Once again, former President Obama is taking executive order to another level. Chicago’s favored son is rankling many of its citizens over plans for his presidential library. Which, according to Philip H. Devoe, in NRO, is not being called a library, but rather a center.
It seems Obama is once again taking executive power for granted: His library will neither contain his presidential documents, which have all been digitized, nor be administered by the National Archives and Records Administration — the two elements required of a presidential library. In fact, the Obama Foundation has named it the Obama Presidential “Center,” and the only books it might contain are would come from the Chicago Public Library.

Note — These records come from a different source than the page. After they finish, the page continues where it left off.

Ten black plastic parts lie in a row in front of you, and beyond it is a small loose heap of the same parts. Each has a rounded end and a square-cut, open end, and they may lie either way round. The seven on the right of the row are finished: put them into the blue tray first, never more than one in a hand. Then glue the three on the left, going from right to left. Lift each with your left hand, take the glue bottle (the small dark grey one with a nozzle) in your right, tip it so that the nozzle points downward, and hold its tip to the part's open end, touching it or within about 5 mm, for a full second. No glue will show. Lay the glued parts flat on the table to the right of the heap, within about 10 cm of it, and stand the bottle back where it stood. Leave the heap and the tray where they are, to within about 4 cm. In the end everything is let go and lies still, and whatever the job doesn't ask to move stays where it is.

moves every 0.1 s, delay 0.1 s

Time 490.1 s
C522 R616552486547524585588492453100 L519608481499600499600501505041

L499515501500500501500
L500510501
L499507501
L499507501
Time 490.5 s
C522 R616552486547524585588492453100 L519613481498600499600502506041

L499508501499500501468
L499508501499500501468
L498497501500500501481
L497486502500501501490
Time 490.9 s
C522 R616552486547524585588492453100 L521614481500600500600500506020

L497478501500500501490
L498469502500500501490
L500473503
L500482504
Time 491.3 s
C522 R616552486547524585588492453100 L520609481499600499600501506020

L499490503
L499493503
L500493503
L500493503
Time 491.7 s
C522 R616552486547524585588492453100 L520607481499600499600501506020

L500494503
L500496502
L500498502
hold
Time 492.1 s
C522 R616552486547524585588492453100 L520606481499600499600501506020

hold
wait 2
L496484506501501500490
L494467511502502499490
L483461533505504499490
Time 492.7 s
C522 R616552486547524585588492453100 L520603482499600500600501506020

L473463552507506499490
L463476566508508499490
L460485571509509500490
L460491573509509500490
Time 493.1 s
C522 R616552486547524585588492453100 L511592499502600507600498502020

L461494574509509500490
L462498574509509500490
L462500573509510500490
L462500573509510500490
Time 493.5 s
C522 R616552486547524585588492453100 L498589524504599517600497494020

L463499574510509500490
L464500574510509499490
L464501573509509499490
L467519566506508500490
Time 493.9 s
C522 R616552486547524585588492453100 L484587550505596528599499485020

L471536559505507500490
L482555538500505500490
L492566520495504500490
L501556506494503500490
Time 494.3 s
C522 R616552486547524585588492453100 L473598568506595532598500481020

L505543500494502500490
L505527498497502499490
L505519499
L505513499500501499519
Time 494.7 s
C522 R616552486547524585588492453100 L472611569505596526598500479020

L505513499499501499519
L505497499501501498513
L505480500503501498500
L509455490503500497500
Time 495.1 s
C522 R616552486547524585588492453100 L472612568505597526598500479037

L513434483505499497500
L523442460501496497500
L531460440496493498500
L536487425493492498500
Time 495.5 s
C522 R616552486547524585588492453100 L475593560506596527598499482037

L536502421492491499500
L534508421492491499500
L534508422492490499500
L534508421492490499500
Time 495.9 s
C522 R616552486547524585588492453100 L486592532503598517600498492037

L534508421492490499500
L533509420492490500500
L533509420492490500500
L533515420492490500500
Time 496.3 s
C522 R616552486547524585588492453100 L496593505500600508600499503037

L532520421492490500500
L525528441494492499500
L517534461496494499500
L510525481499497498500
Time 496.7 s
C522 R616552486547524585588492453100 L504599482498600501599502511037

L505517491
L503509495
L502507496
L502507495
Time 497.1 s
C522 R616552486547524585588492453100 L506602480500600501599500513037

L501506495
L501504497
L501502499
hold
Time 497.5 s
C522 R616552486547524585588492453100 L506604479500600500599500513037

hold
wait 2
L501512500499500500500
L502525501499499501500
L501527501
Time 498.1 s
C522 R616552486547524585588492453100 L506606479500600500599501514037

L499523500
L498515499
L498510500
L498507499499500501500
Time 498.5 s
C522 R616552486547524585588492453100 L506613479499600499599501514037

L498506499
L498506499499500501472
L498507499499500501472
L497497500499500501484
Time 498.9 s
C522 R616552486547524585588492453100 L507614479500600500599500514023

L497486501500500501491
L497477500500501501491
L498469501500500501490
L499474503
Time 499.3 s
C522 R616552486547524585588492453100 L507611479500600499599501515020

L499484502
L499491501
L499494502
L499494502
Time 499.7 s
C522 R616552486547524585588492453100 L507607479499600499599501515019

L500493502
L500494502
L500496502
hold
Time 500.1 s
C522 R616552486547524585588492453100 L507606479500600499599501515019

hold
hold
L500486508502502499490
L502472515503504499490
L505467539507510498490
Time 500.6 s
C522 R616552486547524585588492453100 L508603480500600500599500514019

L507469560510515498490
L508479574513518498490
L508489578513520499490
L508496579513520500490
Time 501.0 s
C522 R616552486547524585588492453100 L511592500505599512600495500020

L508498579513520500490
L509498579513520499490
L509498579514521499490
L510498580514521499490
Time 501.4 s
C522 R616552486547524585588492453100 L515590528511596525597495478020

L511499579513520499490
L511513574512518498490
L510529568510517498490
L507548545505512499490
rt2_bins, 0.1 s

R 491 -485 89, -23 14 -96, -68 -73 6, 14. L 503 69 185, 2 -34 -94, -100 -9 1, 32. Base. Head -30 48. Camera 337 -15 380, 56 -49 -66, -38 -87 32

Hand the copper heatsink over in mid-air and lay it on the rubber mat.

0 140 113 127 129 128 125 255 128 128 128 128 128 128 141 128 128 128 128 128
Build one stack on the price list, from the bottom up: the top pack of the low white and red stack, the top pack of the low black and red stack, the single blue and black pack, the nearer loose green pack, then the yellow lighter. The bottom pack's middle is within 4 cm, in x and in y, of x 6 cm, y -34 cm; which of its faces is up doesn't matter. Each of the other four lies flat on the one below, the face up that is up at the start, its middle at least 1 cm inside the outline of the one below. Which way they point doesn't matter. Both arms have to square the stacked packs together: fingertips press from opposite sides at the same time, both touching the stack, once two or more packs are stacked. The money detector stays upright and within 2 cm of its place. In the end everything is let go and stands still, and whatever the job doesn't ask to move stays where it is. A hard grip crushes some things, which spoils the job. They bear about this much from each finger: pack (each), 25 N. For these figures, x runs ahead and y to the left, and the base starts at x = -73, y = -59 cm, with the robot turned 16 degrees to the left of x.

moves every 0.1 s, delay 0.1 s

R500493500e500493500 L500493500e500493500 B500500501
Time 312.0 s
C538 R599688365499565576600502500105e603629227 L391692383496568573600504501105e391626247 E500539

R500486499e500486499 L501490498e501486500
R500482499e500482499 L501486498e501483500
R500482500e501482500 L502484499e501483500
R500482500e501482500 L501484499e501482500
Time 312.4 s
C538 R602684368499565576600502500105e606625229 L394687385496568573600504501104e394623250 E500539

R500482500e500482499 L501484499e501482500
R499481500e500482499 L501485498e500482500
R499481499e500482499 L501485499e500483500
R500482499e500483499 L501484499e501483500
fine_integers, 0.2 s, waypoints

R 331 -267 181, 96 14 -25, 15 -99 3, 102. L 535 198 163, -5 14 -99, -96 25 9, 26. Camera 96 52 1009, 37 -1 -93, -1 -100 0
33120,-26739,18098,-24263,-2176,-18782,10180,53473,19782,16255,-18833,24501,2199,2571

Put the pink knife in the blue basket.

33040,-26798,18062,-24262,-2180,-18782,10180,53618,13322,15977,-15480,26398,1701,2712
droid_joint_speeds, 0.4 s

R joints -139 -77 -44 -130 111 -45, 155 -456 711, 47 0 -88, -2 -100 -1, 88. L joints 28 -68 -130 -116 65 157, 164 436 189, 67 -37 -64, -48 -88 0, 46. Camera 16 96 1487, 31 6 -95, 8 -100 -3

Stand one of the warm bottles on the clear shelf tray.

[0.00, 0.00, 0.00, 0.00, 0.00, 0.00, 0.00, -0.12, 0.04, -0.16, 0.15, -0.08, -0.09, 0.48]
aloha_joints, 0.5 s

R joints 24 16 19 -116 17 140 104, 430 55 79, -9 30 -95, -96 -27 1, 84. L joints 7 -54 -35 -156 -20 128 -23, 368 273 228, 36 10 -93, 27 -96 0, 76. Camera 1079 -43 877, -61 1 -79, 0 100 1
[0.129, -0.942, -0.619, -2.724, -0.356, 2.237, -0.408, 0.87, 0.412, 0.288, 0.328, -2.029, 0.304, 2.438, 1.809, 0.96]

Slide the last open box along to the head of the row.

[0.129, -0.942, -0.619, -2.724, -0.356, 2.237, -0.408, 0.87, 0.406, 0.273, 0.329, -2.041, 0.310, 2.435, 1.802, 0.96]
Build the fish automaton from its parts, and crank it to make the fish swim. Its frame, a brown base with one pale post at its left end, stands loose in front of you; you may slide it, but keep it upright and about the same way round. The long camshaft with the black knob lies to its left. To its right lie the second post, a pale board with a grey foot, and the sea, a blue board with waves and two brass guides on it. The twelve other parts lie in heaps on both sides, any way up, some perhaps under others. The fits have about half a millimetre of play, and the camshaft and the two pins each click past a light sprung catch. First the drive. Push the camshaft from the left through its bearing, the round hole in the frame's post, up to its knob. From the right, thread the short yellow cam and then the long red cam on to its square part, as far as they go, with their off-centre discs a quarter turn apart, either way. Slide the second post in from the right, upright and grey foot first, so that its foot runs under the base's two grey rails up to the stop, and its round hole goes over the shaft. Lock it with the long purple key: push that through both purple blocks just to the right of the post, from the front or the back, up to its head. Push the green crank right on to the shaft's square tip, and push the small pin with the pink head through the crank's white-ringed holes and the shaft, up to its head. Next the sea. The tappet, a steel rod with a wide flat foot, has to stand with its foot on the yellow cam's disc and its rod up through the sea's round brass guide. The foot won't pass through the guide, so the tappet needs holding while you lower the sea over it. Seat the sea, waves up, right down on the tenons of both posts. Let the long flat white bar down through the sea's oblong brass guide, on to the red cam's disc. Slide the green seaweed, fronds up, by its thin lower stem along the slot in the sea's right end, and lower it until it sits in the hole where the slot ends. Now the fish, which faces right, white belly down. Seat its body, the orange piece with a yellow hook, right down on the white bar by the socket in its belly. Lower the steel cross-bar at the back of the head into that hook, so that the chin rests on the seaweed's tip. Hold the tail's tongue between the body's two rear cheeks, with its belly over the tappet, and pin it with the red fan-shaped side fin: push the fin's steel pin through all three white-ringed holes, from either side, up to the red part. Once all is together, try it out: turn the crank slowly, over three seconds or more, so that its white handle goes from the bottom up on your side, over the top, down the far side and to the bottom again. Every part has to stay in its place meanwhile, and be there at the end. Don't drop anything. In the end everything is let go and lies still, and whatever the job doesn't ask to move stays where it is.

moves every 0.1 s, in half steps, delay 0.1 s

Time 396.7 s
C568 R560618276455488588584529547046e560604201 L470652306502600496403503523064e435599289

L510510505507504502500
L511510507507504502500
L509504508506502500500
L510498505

In its initial bid for the right to host the library, put forth on behalf of the city, the University of Chicago offered large tracts of idyllic land in Washington Park and Jackson Park as two potential sites. Almost immediately, the people of those parks’ districts began scratching their heads. “Why not build it in one of the many blighted areas?” they asked. “Why are you taking a huge chunk of our parks?” Obama’s response was essentially an ultimatum: If the library couldn’t be built in a Chicago park, he’d take it to Honolulu or New York City.
Last spring, unhappy Chicagoans asked the Obama Foundation (the group overseeing the library’s construction) to sign a community benefit agreement, in which the CBA would commit the Foundation to set aside jobs for residents around the library, protect low-income housing, support black-owned businesses, and strengthen neighborhood schools. Guess what? Not only did the Foundation refuse, but also Mr. Obama, when asked by a resident to sign the agreement at a public meeting about the library, refused.
The Obama Foundation’s website boasts that center will include a community garden, a “test kitchen,” and a recording studio where visitors will be able to “create their own songs, speeches, short films, and interviews.”
But neighborhood residents have said countless times that they don’t want any of that. They want their public park, their low-cost housing, and their culture. They want their elected officials to listen when they bang their fists on the table.